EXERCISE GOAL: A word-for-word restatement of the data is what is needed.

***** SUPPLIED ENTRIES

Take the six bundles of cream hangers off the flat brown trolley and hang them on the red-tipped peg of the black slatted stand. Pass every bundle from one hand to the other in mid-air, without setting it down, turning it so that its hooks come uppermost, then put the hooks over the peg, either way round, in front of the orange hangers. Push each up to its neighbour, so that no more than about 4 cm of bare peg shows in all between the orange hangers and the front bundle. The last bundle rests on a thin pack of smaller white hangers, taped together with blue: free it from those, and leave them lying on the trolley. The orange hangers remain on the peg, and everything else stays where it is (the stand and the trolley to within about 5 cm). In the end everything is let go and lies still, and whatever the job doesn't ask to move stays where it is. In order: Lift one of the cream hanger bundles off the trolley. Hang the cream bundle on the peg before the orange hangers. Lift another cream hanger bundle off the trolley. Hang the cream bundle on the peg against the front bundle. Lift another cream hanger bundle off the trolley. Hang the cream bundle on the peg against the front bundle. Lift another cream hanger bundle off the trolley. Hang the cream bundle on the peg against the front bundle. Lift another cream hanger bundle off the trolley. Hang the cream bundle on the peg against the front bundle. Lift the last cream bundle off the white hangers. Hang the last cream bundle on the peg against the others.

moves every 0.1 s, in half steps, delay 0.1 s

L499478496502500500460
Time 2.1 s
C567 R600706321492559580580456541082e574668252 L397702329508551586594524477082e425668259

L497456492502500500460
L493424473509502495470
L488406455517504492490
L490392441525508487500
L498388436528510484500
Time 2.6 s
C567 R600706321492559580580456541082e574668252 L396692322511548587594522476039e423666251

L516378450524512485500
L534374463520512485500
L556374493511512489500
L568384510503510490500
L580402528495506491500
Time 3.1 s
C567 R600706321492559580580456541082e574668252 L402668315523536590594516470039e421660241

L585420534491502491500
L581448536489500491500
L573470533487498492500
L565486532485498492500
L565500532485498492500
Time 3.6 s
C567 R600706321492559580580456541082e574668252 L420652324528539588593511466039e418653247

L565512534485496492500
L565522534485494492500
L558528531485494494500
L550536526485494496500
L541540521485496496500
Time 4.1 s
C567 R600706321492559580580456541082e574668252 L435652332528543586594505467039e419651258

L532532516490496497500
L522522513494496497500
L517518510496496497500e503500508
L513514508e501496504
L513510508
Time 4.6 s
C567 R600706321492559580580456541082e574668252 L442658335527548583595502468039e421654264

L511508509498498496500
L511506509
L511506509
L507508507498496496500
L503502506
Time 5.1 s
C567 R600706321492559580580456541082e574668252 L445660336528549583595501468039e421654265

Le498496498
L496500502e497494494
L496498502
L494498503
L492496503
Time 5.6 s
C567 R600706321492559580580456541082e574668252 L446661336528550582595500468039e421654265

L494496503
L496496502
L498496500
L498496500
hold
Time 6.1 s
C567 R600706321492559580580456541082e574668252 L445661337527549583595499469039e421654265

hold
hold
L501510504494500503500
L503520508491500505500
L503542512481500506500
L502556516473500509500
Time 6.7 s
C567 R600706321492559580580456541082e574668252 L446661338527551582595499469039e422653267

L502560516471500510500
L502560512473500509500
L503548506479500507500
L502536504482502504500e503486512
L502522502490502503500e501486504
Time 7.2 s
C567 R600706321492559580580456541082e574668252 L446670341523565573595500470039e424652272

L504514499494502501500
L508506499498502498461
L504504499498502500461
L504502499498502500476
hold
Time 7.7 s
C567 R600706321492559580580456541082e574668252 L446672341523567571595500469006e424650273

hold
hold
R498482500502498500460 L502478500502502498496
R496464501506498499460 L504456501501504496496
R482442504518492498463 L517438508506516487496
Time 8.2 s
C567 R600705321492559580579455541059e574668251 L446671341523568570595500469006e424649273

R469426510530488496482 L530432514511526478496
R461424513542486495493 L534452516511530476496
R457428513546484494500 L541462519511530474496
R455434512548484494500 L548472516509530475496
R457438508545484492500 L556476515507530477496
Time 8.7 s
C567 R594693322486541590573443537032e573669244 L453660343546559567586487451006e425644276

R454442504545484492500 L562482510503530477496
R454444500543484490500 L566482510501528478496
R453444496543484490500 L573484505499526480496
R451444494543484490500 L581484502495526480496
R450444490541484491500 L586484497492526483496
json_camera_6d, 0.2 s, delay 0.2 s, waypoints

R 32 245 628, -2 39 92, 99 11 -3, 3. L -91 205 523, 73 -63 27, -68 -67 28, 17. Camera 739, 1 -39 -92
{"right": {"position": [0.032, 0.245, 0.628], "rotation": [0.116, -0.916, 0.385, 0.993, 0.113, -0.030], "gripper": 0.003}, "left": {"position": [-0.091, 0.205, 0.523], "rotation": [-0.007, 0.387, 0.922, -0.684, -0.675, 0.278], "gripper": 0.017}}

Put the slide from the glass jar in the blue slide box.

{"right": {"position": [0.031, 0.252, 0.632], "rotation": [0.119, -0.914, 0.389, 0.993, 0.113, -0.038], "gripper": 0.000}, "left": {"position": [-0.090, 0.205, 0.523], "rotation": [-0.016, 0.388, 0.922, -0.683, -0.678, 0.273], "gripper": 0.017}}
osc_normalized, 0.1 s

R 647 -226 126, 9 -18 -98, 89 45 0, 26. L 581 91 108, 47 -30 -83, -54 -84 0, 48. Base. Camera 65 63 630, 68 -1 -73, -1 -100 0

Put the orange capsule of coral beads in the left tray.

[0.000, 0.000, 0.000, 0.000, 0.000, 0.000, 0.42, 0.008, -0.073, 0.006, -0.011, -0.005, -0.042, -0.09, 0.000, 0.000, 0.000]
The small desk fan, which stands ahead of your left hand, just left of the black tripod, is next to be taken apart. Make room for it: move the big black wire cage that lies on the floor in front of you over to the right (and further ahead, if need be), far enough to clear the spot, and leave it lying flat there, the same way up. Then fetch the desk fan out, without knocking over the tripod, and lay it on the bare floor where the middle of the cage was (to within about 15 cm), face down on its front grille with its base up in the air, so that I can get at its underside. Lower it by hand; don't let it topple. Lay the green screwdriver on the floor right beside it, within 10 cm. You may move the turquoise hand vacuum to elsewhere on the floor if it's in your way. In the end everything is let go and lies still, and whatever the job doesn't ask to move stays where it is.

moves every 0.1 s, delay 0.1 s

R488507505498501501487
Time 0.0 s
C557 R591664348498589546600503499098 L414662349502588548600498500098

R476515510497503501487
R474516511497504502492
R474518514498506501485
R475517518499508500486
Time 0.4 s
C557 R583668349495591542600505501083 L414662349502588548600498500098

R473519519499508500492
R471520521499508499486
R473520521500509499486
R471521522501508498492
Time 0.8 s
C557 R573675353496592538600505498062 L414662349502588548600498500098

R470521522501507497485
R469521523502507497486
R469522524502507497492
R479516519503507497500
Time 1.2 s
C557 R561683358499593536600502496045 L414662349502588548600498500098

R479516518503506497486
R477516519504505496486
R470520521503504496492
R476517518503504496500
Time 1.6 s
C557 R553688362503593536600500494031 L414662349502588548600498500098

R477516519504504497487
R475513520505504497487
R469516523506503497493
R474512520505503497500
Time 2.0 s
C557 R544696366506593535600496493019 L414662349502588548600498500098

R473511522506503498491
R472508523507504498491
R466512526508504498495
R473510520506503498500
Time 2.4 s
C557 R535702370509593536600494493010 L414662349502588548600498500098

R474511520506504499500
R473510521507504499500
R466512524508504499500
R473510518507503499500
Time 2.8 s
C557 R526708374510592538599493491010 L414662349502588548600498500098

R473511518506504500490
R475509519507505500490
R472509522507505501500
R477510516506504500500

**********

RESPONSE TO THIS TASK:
Take the six bundles of cream hangers off the flat brown trolley and hang them on the red-tipped peg of the black slatted stand. Pass every bundle from one hand to the other in mid-air, without setting it down, turning it so that its hooks come uppermost, then put the hooks over the peg, either way round, in front of the orange hangers. Push each up to its neighbour, so that no more than about 4 cm of bare peg shows in all between the orange hangers and the front bundle. The last bundle rests on a thin pack of smaller white hangers, taped together with blue: free it from those, and leave them lying on the trolley. The orange hangers remain on the peg, and everything else stays where it is (the stand and the trolley to within about 5 cm). In the end everything is let go and lies still, and whatever the job doesn't ask to move stays where it is. In order: Lift one of the cream hanger bundles off the trolley. Hang the cream bundle on the peg before the orange hangers. Lift another cream hanger bundle off the trolley. Hang the cream bundle on the peg against the front bundle. Lift another cream hanger bundle off the trolley. Hang the cream bundle on the peg against the front bundle. Lift another cream hanger bundle off the trolley. Hang the cream bundle on the peg against the front bundle. Lift another cream hanger bundle off the trolley. Hang the cream bundle on the peg against the front bundle. Lift the last cream bundle off the white hangers. Hang the last cream bundle on the peg against the others.

moves every 0.1 s, in half steps, delay 0.1 s

L499478496502500500460
Time 2.1 s
C567 R600706321492559580580456541082e574668252 L397702329508551586594524477082e425668259

L497456492502500500460
L493424473509502495470
L488406455517504492490
L490392441525508487500
L498388436528510484500
Time 2.6 s
C567 R600706321492559580580456541082e574668252 L396692322511548587594522476039e423666251

L516378450524512485500
L534374463520512485500
L556374493511512489500
L568384510503510490500
L580402528495506491500
Time 3.1 s
C567 R600706321492559580580456541082e574668252 L402668315523536590594516470039e421660241

L585420534491502491500
L581448536489500491500
L573470533487498492500
L565486532485498492500
L565500532485498492500
Time 3.6 s
C567 R600706321492559580580456541082e574668252 L420652324528539588593511466039e418653247

L565512534485496492500
L565522534485494492500
L558528531485494494500
L550536526485494496500
L541540521485496496500
Time 4.1 s
C567 R600706321492559580580456541082e574668252 L435652332528543586594505467039e419651258

L532532516490496497500
L522522513494496497500
L517518510496496497500e503500508
L513514508e501496504
L513510508
Time 4.6 s
C567 R600706321492559580580456541082e574668252 L442658335527548583595502468039e421654264

L511508509498498496500
L511506509
L511506509
L507508507498496496500
L503502506
Time 5.1 s
C567 R600706321492559580580456541082e574668252 L445660336528549583595501468039e421654265

Le498496498
L496500502e497494494
L496498502
L494498503
L492496503
Time 5.6 s
C567 R600706321492559580580456541082e574668252 L446661336528550582595500468039e421654265

L494496503
L496496502
L498496500
L498496500
hold
Time 6.1 s
C567 R600706321492559580580456541082e574668252 L445661337527549583595499469039e421654265

hold
hold
L501510504494500503500
L503520508491500505500
L503542512481500506500
L502556516473500509500
Time 6.7 s
C567 R600706321492559580580456541082e574668252 L446661338527551582595499469039e422653267

L502560516471500510500
L502560512473500509500
L503548506479500507500
L502536504482502504500e503486512
L502522502490502503500e501486504
Time 7.2 s
C567 R600706321492559580580456541082e574668252 L446670341523565573595500470039e424652272

L504514499494502501500
L508506499498502498461
L504504499498502500461
L504502499498502500476
hold
Time 7.7 s
C567 R600706321492559580580456541082e574668252 L446672341523567571595500469006e424650273

hold
hold
R498482500502498500460 L502478500502502498496
R496464501506498499460 L504456501501504496496
R482442504518492498463 L517438508506516487496
Time 8.2 s
C567 R600705321492559580579455541059e574668251 L446671341523568570595500469006e424649273

R469426510530488496482 L530432514511526478496
R461424513542486495493 L534452516511530476496
R457428513546484494500 L541462519511530474496
R455434512548484494500 L548472516509530475496
R457438508545484492500 L556476515507530477496
Time 8.7 s
C567 R594693322486541590573443537032e573669244 L453660343546559567586487451006e425644276

R454442504545484492500 L562482510503530477496
R454444500543484490500 L566482510501528478496
R453444496543484490500 L573484505499526480496
R451444494543484490500 L581484502495526480496
R450444490541484491500 L586484497492526483496
json_camera_6d, 0.2 s, delay 0.2 s, waypoints

R 32 245 628, -2 39 92, 99 11 -3, 3. L -91 205 523, 73 -63 27, -68 -67 28, 17. Camera 739, 1 -39 -92
{"right": {"position": [0.032, 0.245, 0.628], "rotation": [0.116, -0.916, 0.385, 0.993, 0.113, -0.030], "gripper": 0.003}, "left": {"position": [-0.091, 0.205, 0.523], "rotation": [-0.007, 0.387, 0.922, -0.684, -0.675, 0.278], "gripper": 0.017}}

Put the slide from the glass jar in the blue slide box.

{"right": {"position": [0.031, 0.252, 0.632], "rotation": [0.119, -0.914, 0.389, 0.993, 0.113, -0.038], "gripper": 0.000}, "left": {"position": [-0.090, 0.205, 0.523], "rotation": [-0.016, 0.388, 0.922, -0.683, -0.678, 0.273], "gripper": 0.017}}
osc_normalized, 0.1 s

R 647 -226 126, 9 -18 -98, 89 45 0, 26. L 581 91 108, 47 -30 -83, -54 -84 0, 48. Base. Camera 65 63 630, 68 -1 -73, -1 -100 0

Put the orange capsule of coral beads in the left tray.

[0.000, 0.000, 0.000, 0.000, 0.000, 0.000, 0.42, 0.008, -0.073, 0.006, -0.011, -0.005, -0.042, -0.09, 0.000, 0.000, 0.000]
The small desk fan, which stands ahead of your left hand, just left of the black tripod, is next to be taken apart. Make room for it: move the big black wire cage that lies on the floor in front of you over to the right (and further ahead, if need be), far enough to clear the spot, and leave it lying flat there, the same way up. Then fetch the desk fan out, without knocking over the tripod, and lay it on the bare floor where the middle of the cage was (to within about 15 cm), face down on its front grille with its base up in the air, so that I can get at its underside. Lower it by hand; don't let it topple. Lay the green screwdriver on the floor right beside it, within 10 cm. You may move the turquoise hand vacuum to elsewhere on the floor if it's in your way. In the end everything is let go and lies still, and whatever the job doesn't ask to move stays where it is.

moves every 0.1 s, delay 0.1 s

R488507505498501501487
Time 0.0 s
C557 R591664348498589546600503499098 L414662349502588548600498500098

R476515510497503501487
R474516511497504502492
R474518514498506501485
R475517518499508500486
Time 0.4 s
C557 R583668349495591542600505501083 L414662349502588548600498500098

R473519519499508500492
R471520521499508499486
R473520521500509499486
R471521522501508498492
Time 0.8 s
C557 R573675353496592538600505498062 L414662349502588548600498500098

R470521522501507497485
R469521523502507497486
R469522524502507497492
R479516519503507497500
Time 1.2 s
C557 R561683358499593536600502496045 L414662349502588548600498500098

R479516518503506497486
R477516519504505496486
R470520521503504496492
R476517518503504496500
Time 1.6 s
C557 R553688362503593536600500494031 L414662349502588548600498500098

R477516519504504497487
R475513520505504497487
R469516523506503497493
R474512520505503497500
Time 2.0 s
C557 R544696366506593535600496493019 L414662349502588548600498500098

R473511522506503498491
R472508523507504498491
R466512526508504498495
R473510520506503498500
Time 2.4 s
C557 R535702370509593536600494493010 L414662349502588548600498500098

R474511520506504499500
R473510521507504499500
R466512524508504499500
R473510518507503499500
Time 2.8 s
C557 R526708374510592538599493491010 L414662349502588548600498500098

R473511518506504500490
R475509519507505500490
R472509522507505501500
R477510516506504500500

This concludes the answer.